Small Language Models (SLM): Catalyst for Healthcare''s Great Transformation in the AI Era

Aging societies, rising chronic disease rates, and persistent inefficiencies in healthcare are raising fundamental questions about the sustainability of existing healthcare systems. AI has rapidly emerged as the key driver addressing these challenges, with NLP-based generative AI holding transformative potential for healthcare service paradigms.

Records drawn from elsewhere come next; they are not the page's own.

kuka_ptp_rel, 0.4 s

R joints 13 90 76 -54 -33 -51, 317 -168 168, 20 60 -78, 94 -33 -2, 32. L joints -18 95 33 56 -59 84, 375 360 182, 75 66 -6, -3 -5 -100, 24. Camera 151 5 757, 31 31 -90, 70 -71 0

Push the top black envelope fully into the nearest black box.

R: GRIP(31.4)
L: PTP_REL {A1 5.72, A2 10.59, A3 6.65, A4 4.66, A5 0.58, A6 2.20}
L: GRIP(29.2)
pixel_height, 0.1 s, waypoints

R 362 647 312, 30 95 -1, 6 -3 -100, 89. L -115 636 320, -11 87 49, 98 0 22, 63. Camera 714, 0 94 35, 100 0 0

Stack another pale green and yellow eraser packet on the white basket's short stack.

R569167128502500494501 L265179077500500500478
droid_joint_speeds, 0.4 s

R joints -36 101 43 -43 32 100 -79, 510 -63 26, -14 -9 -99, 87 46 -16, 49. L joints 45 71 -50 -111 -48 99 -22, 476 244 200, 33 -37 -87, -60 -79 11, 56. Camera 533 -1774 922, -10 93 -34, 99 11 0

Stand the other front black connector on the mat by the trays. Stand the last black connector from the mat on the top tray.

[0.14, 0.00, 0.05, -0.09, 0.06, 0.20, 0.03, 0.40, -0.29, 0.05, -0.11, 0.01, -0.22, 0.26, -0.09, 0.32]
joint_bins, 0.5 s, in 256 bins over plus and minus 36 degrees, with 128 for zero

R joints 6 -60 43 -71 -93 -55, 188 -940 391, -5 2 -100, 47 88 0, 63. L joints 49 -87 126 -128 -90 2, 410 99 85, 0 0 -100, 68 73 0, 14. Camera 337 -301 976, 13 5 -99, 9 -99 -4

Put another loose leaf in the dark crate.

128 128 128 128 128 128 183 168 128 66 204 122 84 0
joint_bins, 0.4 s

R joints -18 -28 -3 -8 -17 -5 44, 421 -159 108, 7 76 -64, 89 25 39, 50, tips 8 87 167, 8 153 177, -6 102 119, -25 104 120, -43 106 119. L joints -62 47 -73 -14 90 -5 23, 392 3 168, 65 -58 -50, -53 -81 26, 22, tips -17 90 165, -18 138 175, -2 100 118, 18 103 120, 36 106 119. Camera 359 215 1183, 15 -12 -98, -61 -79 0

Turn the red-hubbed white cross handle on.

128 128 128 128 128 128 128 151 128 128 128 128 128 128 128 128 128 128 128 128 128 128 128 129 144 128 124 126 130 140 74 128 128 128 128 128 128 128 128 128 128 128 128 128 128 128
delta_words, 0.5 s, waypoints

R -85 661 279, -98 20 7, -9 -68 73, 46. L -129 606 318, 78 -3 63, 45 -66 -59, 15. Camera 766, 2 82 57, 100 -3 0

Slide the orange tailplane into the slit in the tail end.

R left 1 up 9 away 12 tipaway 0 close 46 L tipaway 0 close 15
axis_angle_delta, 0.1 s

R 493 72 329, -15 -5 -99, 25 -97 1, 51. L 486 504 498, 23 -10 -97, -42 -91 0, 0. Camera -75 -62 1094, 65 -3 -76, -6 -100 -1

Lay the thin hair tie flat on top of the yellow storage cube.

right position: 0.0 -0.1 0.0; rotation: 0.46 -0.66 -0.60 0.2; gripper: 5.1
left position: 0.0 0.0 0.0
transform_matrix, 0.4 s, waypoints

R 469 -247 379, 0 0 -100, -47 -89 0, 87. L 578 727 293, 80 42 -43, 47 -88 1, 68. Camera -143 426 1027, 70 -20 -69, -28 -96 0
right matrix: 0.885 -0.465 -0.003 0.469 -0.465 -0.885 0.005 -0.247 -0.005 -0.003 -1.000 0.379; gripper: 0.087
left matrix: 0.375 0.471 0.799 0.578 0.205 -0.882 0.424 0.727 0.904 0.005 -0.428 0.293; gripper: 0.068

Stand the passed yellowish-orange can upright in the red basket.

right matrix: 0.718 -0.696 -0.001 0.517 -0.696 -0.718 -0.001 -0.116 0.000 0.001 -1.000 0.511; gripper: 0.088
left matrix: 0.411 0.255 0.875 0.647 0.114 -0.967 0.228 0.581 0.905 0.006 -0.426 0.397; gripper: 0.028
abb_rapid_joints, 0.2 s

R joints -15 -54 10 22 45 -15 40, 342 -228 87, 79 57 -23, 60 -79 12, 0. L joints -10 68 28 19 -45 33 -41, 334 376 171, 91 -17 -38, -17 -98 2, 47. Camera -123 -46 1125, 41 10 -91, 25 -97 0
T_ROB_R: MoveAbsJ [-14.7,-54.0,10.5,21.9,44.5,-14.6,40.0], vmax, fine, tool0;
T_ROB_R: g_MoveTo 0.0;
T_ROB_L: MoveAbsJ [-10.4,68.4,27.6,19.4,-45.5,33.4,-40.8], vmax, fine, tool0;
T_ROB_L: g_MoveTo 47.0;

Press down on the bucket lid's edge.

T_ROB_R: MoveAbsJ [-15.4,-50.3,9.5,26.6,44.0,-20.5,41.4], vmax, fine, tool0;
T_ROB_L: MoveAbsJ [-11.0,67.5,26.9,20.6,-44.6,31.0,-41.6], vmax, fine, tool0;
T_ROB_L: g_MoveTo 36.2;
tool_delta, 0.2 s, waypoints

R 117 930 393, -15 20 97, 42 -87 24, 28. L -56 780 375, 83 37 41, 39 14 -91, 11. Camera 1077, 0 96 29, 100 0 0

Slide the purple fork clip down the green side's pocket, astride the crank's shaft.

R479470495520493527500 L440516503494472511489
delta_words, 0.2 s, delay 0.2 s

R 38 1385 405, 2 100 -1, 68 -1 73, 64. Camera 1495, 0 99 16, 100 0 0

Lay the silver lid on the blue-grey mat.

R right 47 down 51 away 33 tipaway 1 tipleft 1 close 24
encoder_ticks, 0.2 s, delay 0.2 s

Large language models (LLMs) that dominated early markets exposed critical problems in medical applications despite their versatility: hallucination phenomena that can lead to misdiagnosis, and cloud-based operations creating patient data security and privacy concerns. As these limitations became clear, Small Language Models (SLMs) specialized for specific domains to maximize accuracy and efficiency have emerged as alternatives.

Market Overview
The global AI healthcare market is projected to grow from approximately $29B in 2024 to $504.1B in 2032 (CAGR 44%). The generative AI healthcare market is expected to grow from $2.92B in 2025 to $84.38B by 2037 (CAGR 31.8%). The SLM market specifically is projected to grow from $6.5B in 2024 to $64B by 2034. Growth drivers include rising chronic disease demand, edge AI proliferation via wearables, and significant computing cost reduction versus LLMs.

Key Applications
Clinical and administrative automation: automatic EHR summarization (Seoul Asan Hospital AI voice recognition), SOAP note generation (Dr.AI), pre/post-consultation process automation. Patient customization and remote monitoring: personal health coaching chatbots (OpenAI+Thrive Global, Seoul "Wrist Doctor 9988+"), wearable integration (SK Biopharm epilepsy device, Apple Watch). Diagnostic assistance: medical image analysis (Lunit, DeepNoid, AIRS Medical), real-time endoscopy polyp detection, AI drug discovery (Isomorphic Labs, $600M investment).

Market Entry Barriers and Strategic Recommendations
Hallucination risks remain even with SLMs; strict medical data regulations limit utilization; complex MFDS approval processes (Korea: 4 approved digital therapeutics vs US: 65). Clinician-patient trust gap persists (86% of clinicians positive about AI improving outcomes; only 60% of patients agree). MenInBlock exemplifies strategic positioning — focusing on low-risk administrative automation rather than high-risk diagnostic areas, using RAG and LTM technologies to establish reliability. Investment trends: 2025 Q1 digital healthcare investment surged 47% to $5.3B, with AI-based startups accounting for 60% of total investment. Government roadmap targets 2x expansion of AI medical technology commercialization 2024-2028, reducing technology gap with the US from 2.7 years to 1 year.